Have you ever eaten an undercooked pizza?
You order it at the restaurant with the high hopes of devouring a delicious combination of bread, cheese, and toppings. It’s like walking into an arena for a concert, only this one is made of dough and flour splashes everywhere you touch. The anticipation is white hot, and then the dish shows up. You pull apart the first piece, and the tip of it sinks like the Titanic.
That’s the food comparison experience of watching Thunderbolts*, the latest Marvel Cinematic Universe addition that would have felt fresh ten years ago. Starring Florence Pugh and Sebastian Stan, along with a slew of “you may know them from before” actors, it drudges up the seemingly unkillable appeal of a group of misfit toy mercenaries coming together to fight evil… or something resembling it.

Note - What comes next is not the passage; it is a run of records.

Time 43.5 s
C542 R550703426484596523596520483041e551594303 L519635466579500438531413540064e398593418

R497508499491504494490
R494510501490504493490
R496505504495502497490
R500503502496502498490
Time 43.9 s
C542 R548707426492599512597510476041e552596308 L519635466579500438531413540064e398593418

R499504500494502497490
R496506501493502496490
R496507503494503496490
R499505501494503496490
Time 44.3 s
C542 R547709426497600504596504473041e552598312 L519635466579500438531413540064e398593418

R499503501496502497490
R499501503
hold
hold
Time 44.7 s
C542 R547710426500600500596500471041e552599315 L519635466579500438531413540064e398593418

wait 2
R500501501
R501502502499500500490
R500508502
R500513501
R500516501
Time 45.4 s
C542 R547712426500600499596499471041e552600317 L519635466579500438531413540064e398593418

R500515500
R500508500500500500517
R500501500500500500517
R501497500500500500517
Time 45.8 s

Lewis Pullman, son of Bill, plays another character named Bob, just like he did in Top Gun: Maverick. Only this time, instead of being a sweet and nerdy pilot, he’s something else entirely. Spoiling his character’s true intent wouldn’t increase or lessen the allure for the viewer.
Pugh’s Yelena, the sister of Scarlett Johansson’s departed Natasha, is suffering from a deep bout of depression amid her everyday job of seeking and destroying various people and things. Her pops, the Red Guardian (David Harbour doing everything he can) gripes at the Door Dash delivery guy for not leaving the food at the door while eating snacks in his underwear. Stan’s Bucky is a wannabe politician who can’t shake the desire to make things right. Wyatt Russell’s undercooked Captain America still can’t shake the public display of murder that won’t leave his mind or reputation.

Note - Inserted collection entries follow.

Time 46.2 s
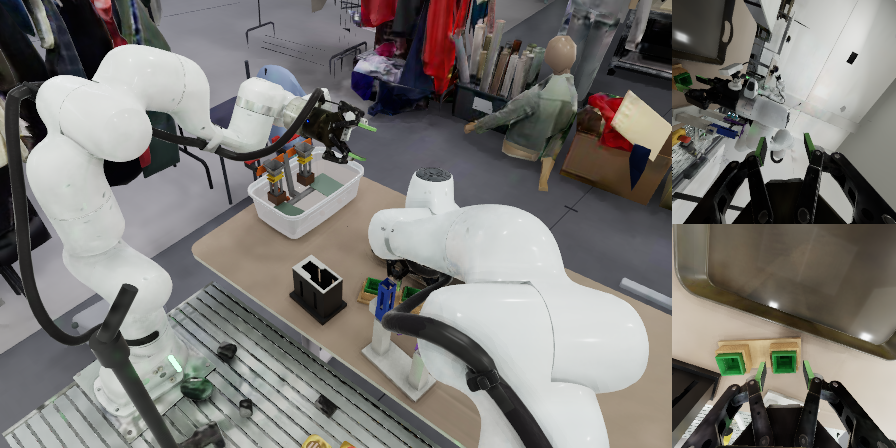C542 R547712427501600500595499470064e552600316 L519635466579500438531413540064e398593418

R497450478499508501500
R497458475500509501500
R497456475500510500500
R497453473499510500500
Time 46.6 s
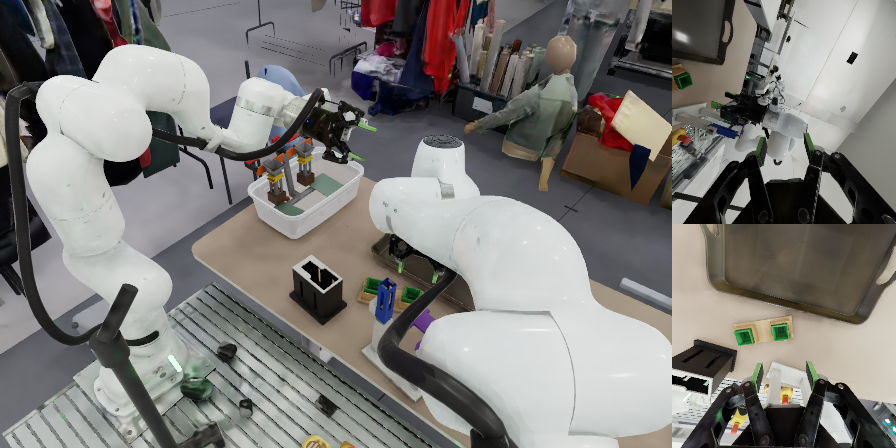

Julia Louis-Dreyfus’ power player wants them all gone, and the bulk of the movie revolves around her endless plight to see that task through to the end. I found it a task to stay awake to the very end of this overlong, tepid adventure film. There aren’t many movies that make me overly sleepy on a Saturday afternoon, but this one accomplished the task. I watched 90% of it fully lucid, and that was quite enough.

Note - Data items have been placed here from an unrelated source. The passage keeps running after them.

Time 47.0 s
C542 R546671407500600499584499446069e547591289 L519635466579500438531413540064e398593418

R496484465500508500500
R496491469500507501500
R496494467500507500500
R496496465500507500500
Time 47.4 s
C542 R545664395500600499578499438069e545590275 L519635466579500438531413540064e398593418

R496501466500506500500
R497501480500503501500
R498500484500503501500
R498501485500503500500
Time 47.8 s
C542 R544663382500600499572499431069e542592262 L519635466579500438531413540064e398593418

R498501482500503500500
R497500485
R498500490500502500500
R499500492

The cast is talented enough, but the material is low bar for this overrun genre. To make another food reference, this is the overly dry piece of chicken left on the grill too long on a summer day when the pool is open. You place it on there with the innate desire to make something tasty and fresh, and then it goes bad and loses taste. There’s nothing new here--even the underdeveloped depression angle is never fully fleshed out. It’s a gimmick for the characters to feel some purpose and fight back against something, but the opposition is never strong enough to form a dual-sided plot that gives the film any weight.
Thunderbolts* needed a better class of criminal to heighten the dull aspects of its makeup. Instead of being something worth discovering, it’s an undercooked pizza that the audience will consume, but won’t be writing home about and wish it was better assembled. I’d watch something else, like The Accountant 2 or the universally loved Sinners.
Marvel used to be great. They reinvented superhero movies with a witty blend of crispy dialogue, inventive action, and great casts. It’s been six years since Avengers: Endgame, though, and 98% of their output feels like strenuous efforts to replicate the past. Something fresh would be nice.